What is an Eating Disorder?
Learn how HPA/LiveWell successfully treats eating disorders.
Eating disorders include a range of conditions, which are typically characterized by unhealthy and even life-threatening obsessions and fears related to food, physical appearance and weight. Often developed as a mechanism for coping and gaining control, eating disorders are characterized by extreme disturbances in eating behavior.
While specifics of acute eating disorders vary, they share one common element: the sufferer has reached a point at which he or she can no longer control the behavior related to the disorder.
If you or a loved one has an eating disorder, our LiveWell program may be the answer for you.
Located in Albany, New York, HPA/LiveWell uses the most current therapeutic approaches – and results-oriented techniques – to treat eating disorders. Each treatment is as individual as each patient.
Through our LiveWell program, we treat women, men, and adolescents suffering from eating disorders. Our LiveWell program provides individual, family and group therapy, as well as nutritional counselling and intensive outpatient treatment.

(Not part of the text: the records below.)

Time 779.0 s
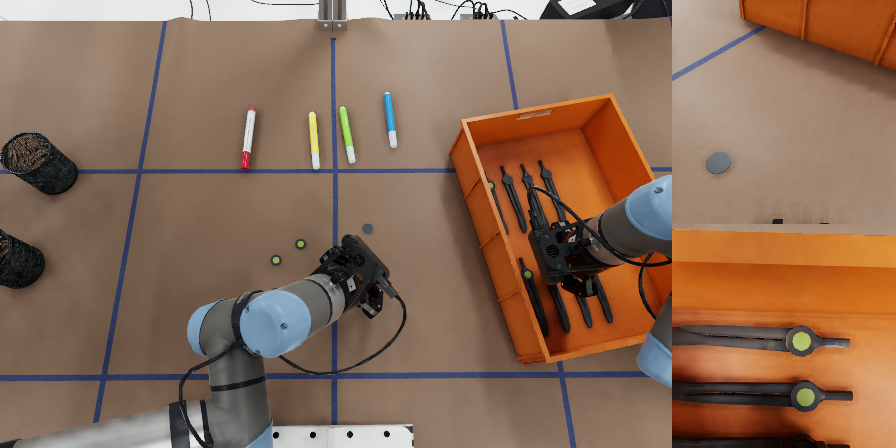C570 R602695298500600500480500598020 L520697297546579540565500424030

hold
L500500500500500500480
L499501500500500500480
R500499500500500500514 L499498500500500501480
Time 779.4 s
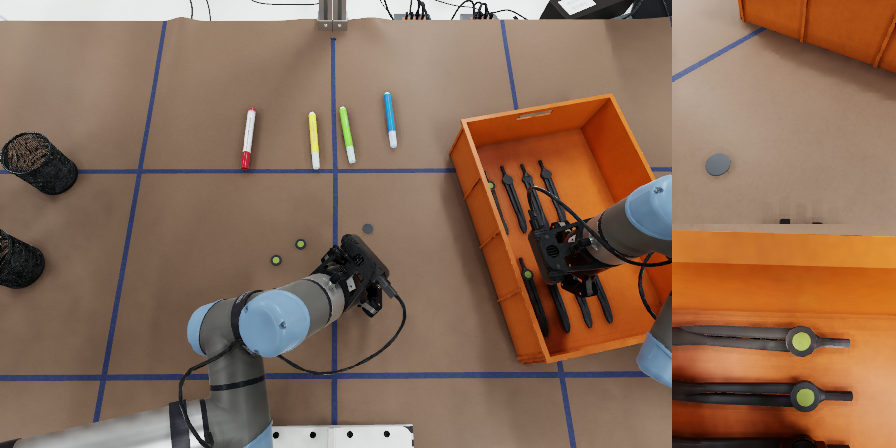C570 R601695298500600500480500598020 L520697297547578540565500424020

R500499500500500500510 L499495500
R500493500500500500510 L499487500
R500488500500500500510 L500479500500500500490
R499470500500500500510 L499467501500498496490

Here are 3 key reasons why our LiveWell program for eating disorders might be the right fit for you:
- Our highly trained and highly skilled staff members include recognized researchers in the field – and we are results-oriented.
- We believe in treating patients with eating disorders where they live. Our outpatient program enables you to live at home, stay involved in your work or school, maintain your routine and maintain relationships that are vital to your successful treatment.

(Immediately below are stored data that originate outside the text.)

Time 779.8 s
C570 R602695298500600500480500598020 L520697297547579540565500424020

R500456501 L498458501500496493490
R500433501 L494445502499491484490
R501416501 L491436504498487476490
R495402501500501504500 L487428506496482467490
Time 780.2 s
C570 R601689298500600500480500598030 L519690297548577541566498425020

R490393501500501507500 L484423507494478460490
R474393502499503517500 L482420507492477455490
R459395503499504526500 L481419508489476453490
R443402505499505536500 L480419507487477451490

- Our office has a warm, welcoming atmosphere that many of our patients come to think of as their “safe place.”
We treat patients with these eating disorders:
What are the common causes of eating disorders?
In addition to asking “what is an eating disorder?” it’s important to know what causes an eating disorder. While no one can pinpoint causes definitively, there is a complex range of factors that may lead to eating disorders. Some of these factors include:
- Genetics – The fact that people with family members with an eating disorder are more likely to develop an eating disorder suggests there may be a genetic link.

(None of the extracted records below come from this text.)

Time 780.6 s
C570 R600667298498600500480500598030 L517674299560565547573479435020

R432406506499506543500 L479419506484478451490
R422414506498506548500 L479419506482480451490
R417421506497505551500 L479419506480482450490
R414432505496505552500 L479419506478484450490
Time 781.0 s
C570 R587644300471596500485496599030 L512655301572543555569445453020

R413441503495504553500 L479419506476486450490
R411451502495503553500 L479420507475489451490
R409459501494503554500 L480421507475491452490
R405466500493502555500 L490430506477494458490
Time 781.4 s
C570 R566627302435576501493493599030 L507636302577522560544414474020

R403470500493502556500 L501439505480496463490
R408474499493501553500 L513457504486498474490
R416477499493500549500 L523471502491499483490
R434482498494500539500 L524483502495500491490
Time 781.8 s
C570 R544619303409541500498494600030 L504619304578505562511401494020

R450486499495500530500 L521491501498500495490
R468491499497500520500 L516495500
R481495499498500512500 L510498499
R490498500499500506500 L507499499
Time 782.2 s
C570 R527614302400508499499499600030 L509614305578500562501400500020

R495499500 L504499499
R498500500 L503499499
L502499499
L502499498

- Emotional health – Emotional problems such as low self-esteem, impulsive behavior and problematic relationships may contribute to eating disorders.
- Societal pressures – Our contemporary Western ideal of success and self-worth is often equated with being thin. The media and peer pressure perpetuate this ideal.
Certain situations and events might increase the risk of developing an eating disorder. These risk factors may include:
- Gender – Teenage girls and young women are more at risk of developing an eating disorder than boys or men.
- Other disorders – Mental illnesses such as anxiety disorder, depression and obsessive-compulsive disorder increase the risk of an eating disorder.
- Dieting – People who are concerned about their weight and appearance may be at a higher risk.
How do you recognize signs and symptoms of an eating disorder?
To further understand the question, “what is an eating disorder,” our patients (and their family members) often need clarification on the signs and symptoms. An eating disorder is characterized by disrupted eating behaviors that may include:
- Eating too much
- Eating too little
- Obsession with exercise
- Obsession with food and weight
- Concerns about body image
According to the National Association of Anorexia Nervosa and Associated Disorders, eating disorders affect approximately 1 in 5 people in the U.S., including people of all ages and genders. Eating disorders can devastate physical and mental health, disrupt personal relationships and, when they occur at a young age, they can impair growth and development. If eating disorders go untreated, they can cause fatal medical complications.
How do we treat eating disorders?
People who suffer from eating disorders need treatment. Surprisingly, eating disorders have the highest mortality rate of all mental illnesses. This disease is more dangerous than major depression and schizophrenia!
By the time family and friends notice adverse behaviors surrounding eating, it’s often too late to correct this disease without medical intervention. Once unhealthy routines and behaviors have been recognized, the person needs immediate professional attention.
Because eating disorders involve a complex combination of physical, mental and emotional symptoms, it’s vital that you choose a treatment program designed and run by health professionals who recognize that each patient needs an individualized intervention that will address all these needs.
At HPA/LiveWell, we provide the knowledge, tools and support to manage your eating disorder and get results.
If you’re asking “what is an eating disorder?” please know that our LiveWell program uses the most current therapeutic techniques to treat eating disorders. Each treatment is as individual as each patient.